Another major deal in Canada’s wealth-management world is highlighting the potential value of cross-selling to high-net-worth clients, a segment that remains sought-after in the face of disruption brought on by low-fee investing products.
On Friday, Toronto-based private-equity firm Onex Corp. announced it was making a $445-million bid to buy Canadian wealth-manager Gluskin Sheff + Associates Inc., a deal the companies said would “broaden the product suite available” to Toronto-based Gluskin Sheff’s high-net-worth and institutional clients.
“By combining Gluskin Sheff’s public securities investing platforms with Onex’ private equity and private debt platforms the clients of both firms will have greater investment options,” said Gerry Schwartz, chairman and chief executive officer of Onex, in a release.
Investors have so far smiled on the match, which is still subject to various approvals and closing conditions.

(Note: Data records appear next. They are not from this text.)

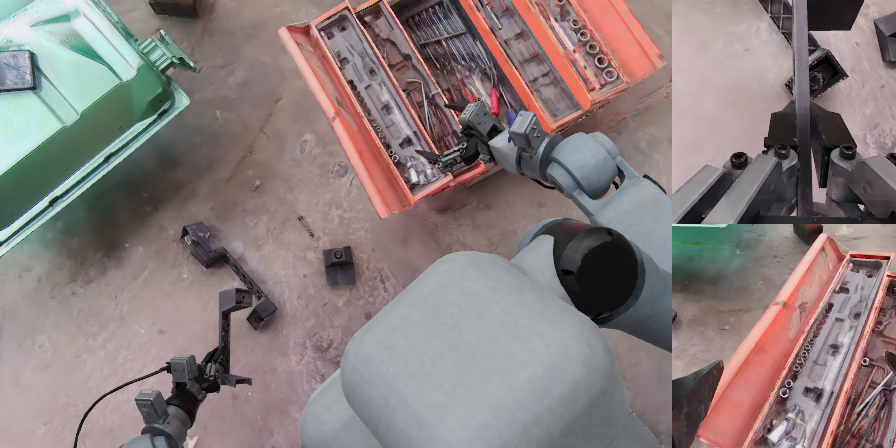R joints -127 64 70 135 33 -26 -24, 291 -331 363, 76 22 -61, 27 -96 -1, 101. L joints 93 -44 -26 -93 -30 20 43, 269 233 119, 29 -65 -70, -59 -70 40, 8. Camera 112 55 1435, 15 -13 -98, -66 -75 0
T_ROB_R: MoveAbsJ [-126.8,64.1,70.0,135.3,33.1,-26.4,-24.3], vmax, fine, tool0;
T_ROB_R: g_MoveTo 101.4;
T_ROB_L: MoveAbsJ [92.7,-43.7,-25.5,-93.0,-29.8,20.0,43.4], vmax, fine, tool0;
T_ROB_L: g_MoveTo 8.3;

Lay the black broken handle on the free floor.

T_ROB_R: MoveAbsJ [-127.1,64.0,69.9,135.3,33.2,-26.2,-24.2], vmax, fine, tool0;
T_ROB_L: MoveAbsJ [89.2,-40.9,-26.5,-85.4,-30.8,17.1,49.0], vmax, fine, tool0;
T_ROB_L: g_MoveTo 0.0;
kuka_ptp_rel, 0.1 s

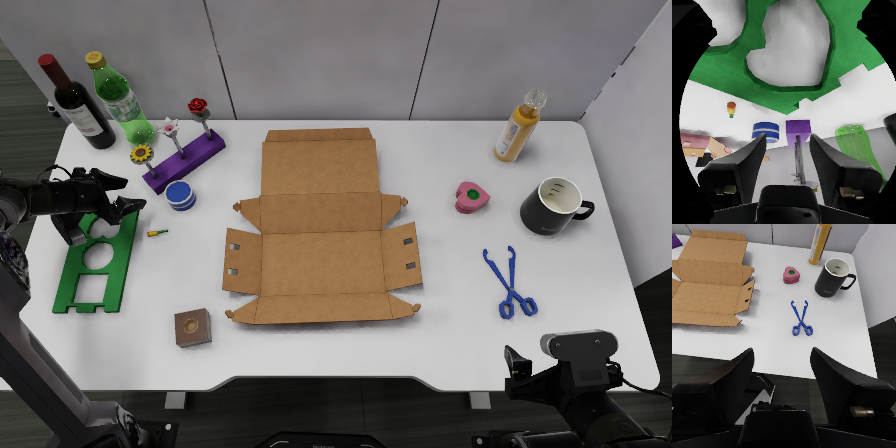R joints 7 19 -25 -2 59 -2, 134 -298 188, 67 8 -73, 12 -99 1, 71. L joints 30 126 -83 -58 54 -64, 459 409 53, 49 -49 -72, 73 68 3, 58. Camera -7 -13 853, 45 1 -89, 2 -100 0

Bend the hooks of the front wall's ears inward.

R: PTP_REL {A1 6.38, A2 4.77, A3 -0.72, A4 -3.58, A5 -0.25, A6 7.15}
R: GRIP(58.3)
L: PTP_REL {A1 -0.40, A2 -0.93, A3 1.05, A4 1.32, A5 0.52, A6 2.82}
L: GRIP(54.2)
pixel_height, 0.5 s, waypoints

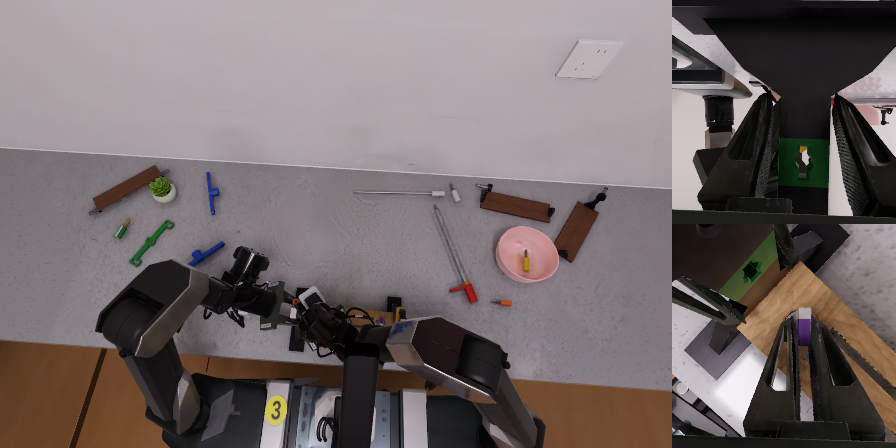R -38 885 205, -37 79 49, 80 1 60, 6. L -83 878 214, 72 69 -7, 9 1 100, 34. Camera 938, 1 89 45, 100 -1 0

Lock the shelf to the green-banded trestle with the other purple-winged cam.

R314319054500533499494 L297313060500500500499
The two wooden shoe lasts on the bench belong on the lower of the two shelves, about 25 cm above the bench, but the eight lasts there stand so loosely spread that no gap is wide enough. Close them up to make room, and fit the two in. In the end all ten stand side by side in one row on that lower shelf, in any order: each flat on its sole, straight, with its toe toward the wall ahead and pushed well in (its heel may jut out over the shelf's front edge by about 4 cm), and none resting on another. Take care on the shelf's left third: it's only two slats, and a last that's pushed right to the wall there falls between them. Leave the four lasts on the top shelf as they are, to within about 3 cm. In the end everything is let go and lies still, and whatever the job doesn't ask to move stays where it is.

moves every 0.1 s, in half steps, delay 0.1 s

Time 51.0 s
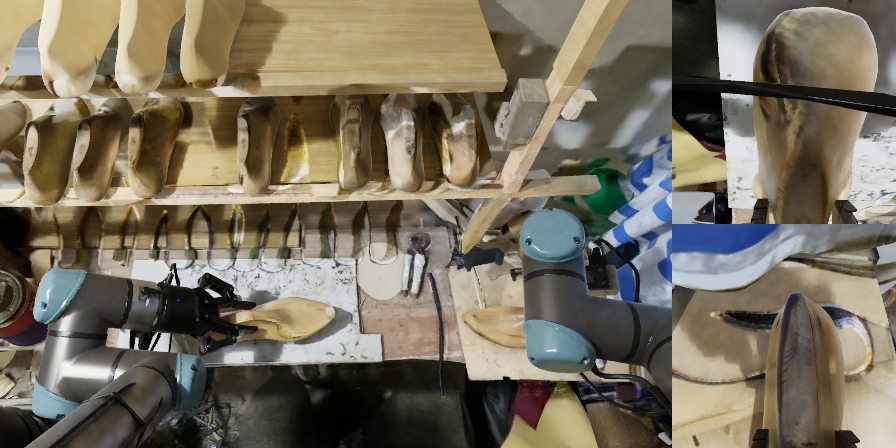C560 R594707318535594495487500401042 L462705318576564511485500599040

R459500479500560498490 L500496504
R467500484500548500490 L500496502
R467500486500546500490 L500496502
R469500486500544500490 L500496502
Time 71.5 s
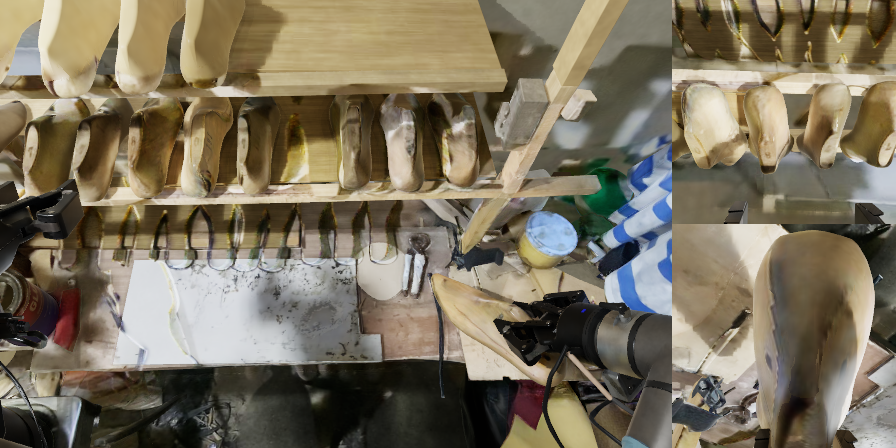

Shares of Gluskin Sheff jumped more than 29 per cent on Monday, pushing the stock price past the $14.25 per-share offer made by Onex, whose shares also rose Monday.
Canaccord Genuity analyst Scott Chan noted that potential benefits of the deal included “adding (Gluskin Sheff’s) strong distribution capabilities in the attractive (high-net-worth) clientele space” and broadening Onex’s investing capabilities by adding equities, hedge funds and investment grade credit.
Chan said the “cross-selling capabilities” should also help Gluskin Sheff retain clients, after the firm saw its assets under management decline to $8.2 billion as of Dec. 31, 2018, down $700 million from Sept. 30 of last year.
“Commanding such a multiple on a standalone basis would, in our view, require a material turnaround in net flows as well as elevated performance fees both of which will be challenging to achieve near term,” wrote CIBC Capital Markets analyst Marco Giurleo in a note on Gluskin Sheff.
“On the other hand, a combination with a reputable partner such as Onex provides an opportunity to stabilize client flows and enhance the earnings power of the company by introducing highly coveted alternative investment strategies.”
A cross-selling-related rationale was also given in connection to a mega-deal in the wealth-management sector last year: Bank of Nova Scotia’s $2.6-billion takeover of MD Financial Management.
The clients of both firms will have greater investment options
That deal, according to a Scotiabank presentation, provided an opportunity to add market-share in the wealth business and “capture primary banking relationships” in the high-net-worth area in which doctor-focussed MD Financial had specialized.
The Onex-Gluskin Sheff deal (expected to close in the first half of 2019) includes a $13.3-million break-fee Gluskin Sheff would pay to Onex if the transaction doesn’t close for certain reasons, including if a superior bid comes along to scuttle it.
“Given the support of the deal by GS’ board and management as well as the 28 per cent premium offered (over Gluskin Sheff’s share price at Friday’s close), we view the probability of an interloper offering a higher price as low,” wrote Giurleo.
RBC Capital Markets analyst Geoffrey Kwan said they also believe the acquisition “is likely to be successful,” and that the announcement “should not be overly surprising” given the decline in Gluskin Sheff’s share price over the past few years.
“While we like the long-term growth potential at GS, the current challenging fundamentals were likely to constrain GS’ share price in the near-term, so this transaction provides GS shareholders with an opportunity to realize value in the short-term.”